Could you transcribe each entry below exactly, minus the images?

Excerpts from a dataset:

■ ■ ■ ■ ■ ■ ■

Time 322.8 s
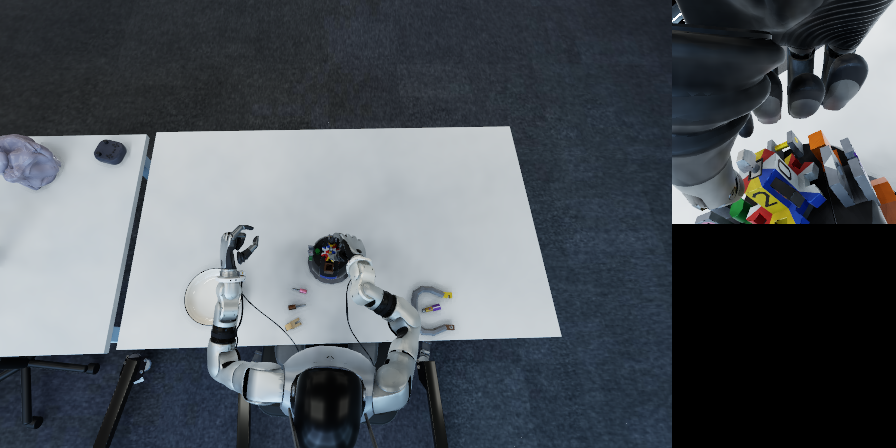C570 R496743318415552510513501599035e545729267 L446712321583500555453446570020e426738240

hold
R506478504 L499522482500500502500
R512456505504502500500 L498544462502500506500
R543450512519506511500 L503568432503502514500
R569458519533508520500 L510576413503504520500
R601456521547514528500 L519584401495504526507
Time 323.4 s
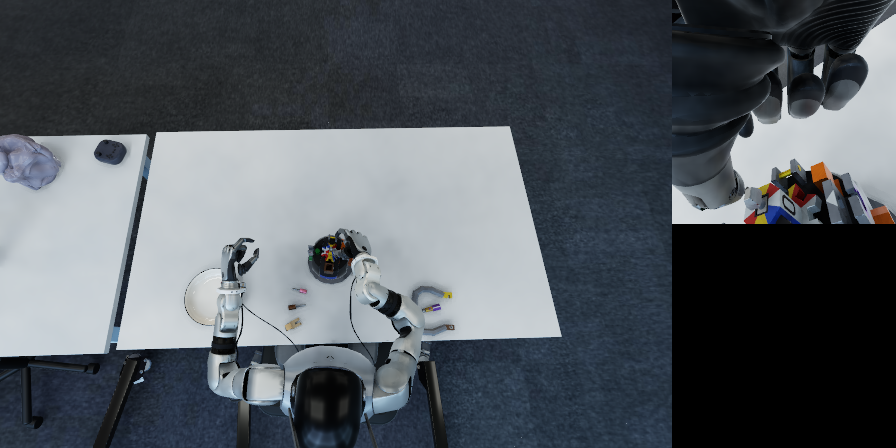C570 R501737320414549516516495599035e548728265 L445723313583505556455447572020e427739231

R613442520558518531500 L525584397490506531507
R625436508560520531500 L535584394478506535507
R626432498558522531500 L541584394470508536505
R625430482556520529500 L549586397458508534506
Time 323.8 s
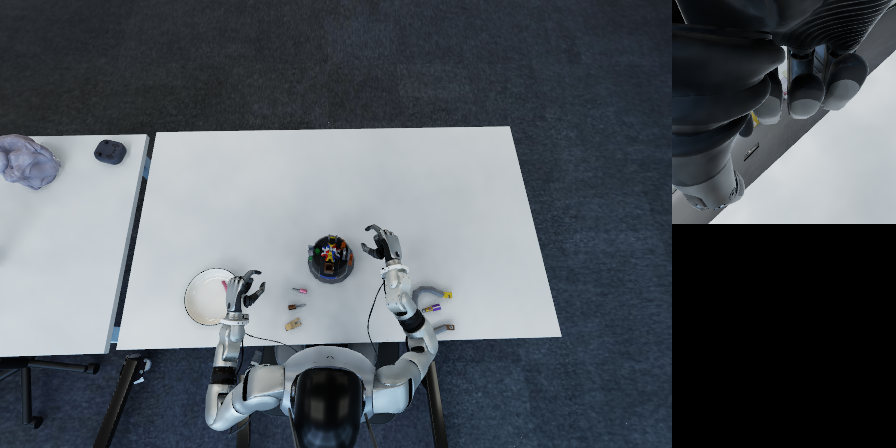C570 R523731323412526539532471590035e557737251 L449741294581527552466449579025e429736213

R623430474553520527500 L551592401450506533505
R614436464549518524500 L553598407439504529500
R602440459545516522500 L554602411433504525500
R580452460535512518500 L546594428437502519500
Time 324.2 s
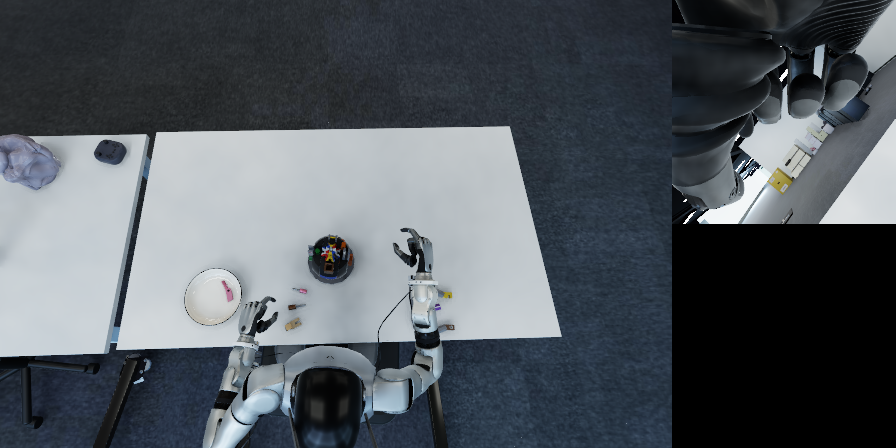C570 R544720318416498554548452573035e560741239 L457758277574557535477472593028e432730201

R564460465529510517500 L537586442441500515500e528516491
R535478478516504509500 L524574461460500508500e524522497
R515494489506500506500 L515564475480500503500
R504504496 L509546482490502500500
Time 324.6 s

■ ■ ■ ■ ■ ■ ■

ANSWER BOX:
Time 322.8 s
C570 R496743318415552510513501599035e545729267 L446712321583500555453446570020e426738240

hold
R506478504 L499522482500500502500
R512456505504502500500 L498544462502500506500
R543450512519506511500 L503568432503502514500
R569458519533508520500 L510576413503504520500
R601456521547514528500 L519584401495504526507
Time 323.4 s
C570 R501737320414549516516495599035e548728265 L445723313583505556455447572020e427739231

R613442520558518531500 L525584397490506531507
R625436508560520531500 L535584394478506535507
R626432498558522531500 L541584394470508536505
R625430482556520529500 L549586397458508534506
Time 323.8 s
C570 R523731323412526539532471590035e557737251 L449741294581527552466449579025e429736213

R623430474553520527500 L551592401450506533505
R614436464549518524500 L553598407439504529500
R602440459545516522500 L554602411433504525500
R580452460535512518500 L546594428437502519500
Time 324.2 s
C570 R544720318416498554548452573035e560741239 L457758277574557535477472593028e432730201

R564460465529510517500 L537586442441500515500e528516491
R535478478516504509500 L524574461460500508500e524522497
R515494489506500506500 L515564475480500503500
R504504496 L509546482490502500500
Time 324.6 s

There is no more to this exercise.